Do parents ever wonder why it is their kids like these items so much? It's not the vitamin A.

Snacks before bed

Child does not want to go to bed. Child pretends she is hungry. Parents oblige with crackers. Child then pretends to be thirsty. Parents oblige with milk. Parents wonder why child wets the bet and where she learned to lie to her parents.

Let's end this madness, eh?

Dining out

Most parents can't cook worth a lick (more on that later), and so their children learn that the only good food comes from restaurants, either in the form of fast food or kiddie menus. Of course, all of this food is salty, chemical laden trash, served in ridiculous quantities, and so this becomes the standard against which all meals should be measured.

Peer Pressure

The slim minority of parents who work diligently to feed their kids healthy food are met with a veritable tidal wave of tut-tutting from parents who think the mere fact of being pre-pubescent entitles kids to eat pre-fab glop at all hours of the day. I've seen people literally go out of their way to provide junk food to these kids when their parents aren't around.

See, one way or another, people internalize their relationship with food. For most Americans, food is one of the few things that makes them happy. Most people grew up eating junk, and junk is what made them happy. Any parents opting for a different paradigm are seen as judgmental. Imagine if someone said "I want to raise my kids so they don't turn out like YOU."

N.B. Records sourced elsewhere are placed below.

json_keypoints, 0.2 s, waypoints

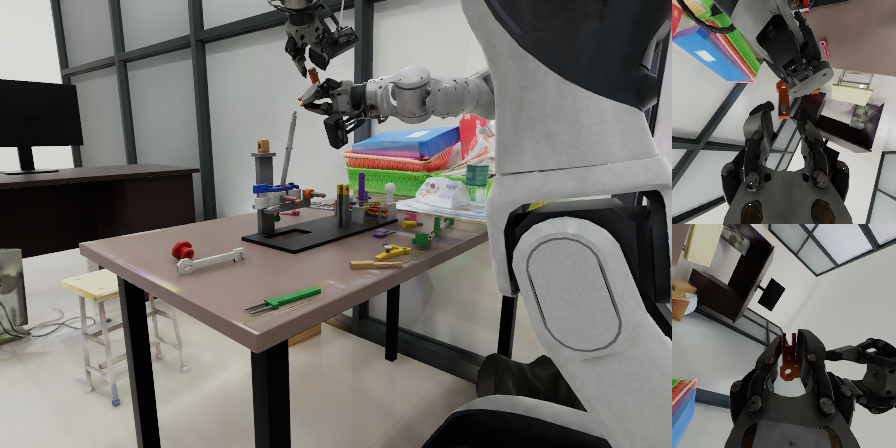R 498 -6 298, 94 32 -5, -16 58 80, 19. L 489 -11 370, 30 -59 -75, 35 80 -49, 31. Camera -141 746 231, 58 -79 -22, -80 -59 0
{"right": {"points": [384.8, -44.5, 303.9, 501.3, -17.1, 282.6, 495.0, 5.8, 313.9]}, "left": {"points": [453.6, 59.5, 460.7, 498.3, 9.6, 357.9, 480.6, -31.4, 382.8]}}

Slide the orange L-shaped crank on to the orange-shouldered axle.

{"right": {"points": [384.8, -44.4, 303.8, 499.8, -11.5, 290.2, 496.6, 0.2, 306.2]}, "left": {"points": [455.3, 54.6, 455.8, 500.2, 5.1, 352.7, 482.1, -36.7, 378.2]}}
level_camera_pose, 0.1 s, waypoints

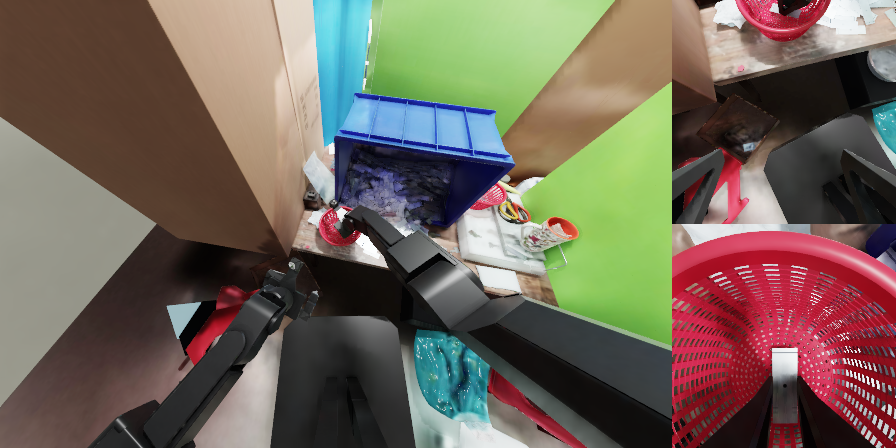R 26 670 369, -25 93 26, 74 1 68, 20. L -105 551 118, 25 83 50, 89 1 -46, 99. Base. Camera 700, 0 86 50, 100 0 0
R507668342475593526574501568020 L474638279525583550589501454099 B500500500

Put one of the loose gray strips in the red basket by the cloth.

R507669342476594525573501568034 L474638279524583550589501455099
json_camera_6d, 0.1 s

Others, grandparents in particular, simply feel it is their responsibility to spoil children. Candy is an affordable way to do so.

Grocery store tantrums

Because they are run by opportunistic pricks, most major grocery stores do their able best to put expensive junk food items in easy reach of children (unless state law forbids them to do so). This gives kids the ultimate trump card in their quest to eat delicious food, the in-store tantrum. Embarrassed parents make absurd purchases in order to quiet their little scream-bags, who consequently learn that screaming = gratification.

By my lights, a child screaming sounds better than the strained silence of acquiescence.

Next up - Reason 2: Cooking anxiety


Blogger brgulker said...

Good post, Kevin. I look forward to the rest of it.

Also, where can I get donut-flavored sandwiches?!!?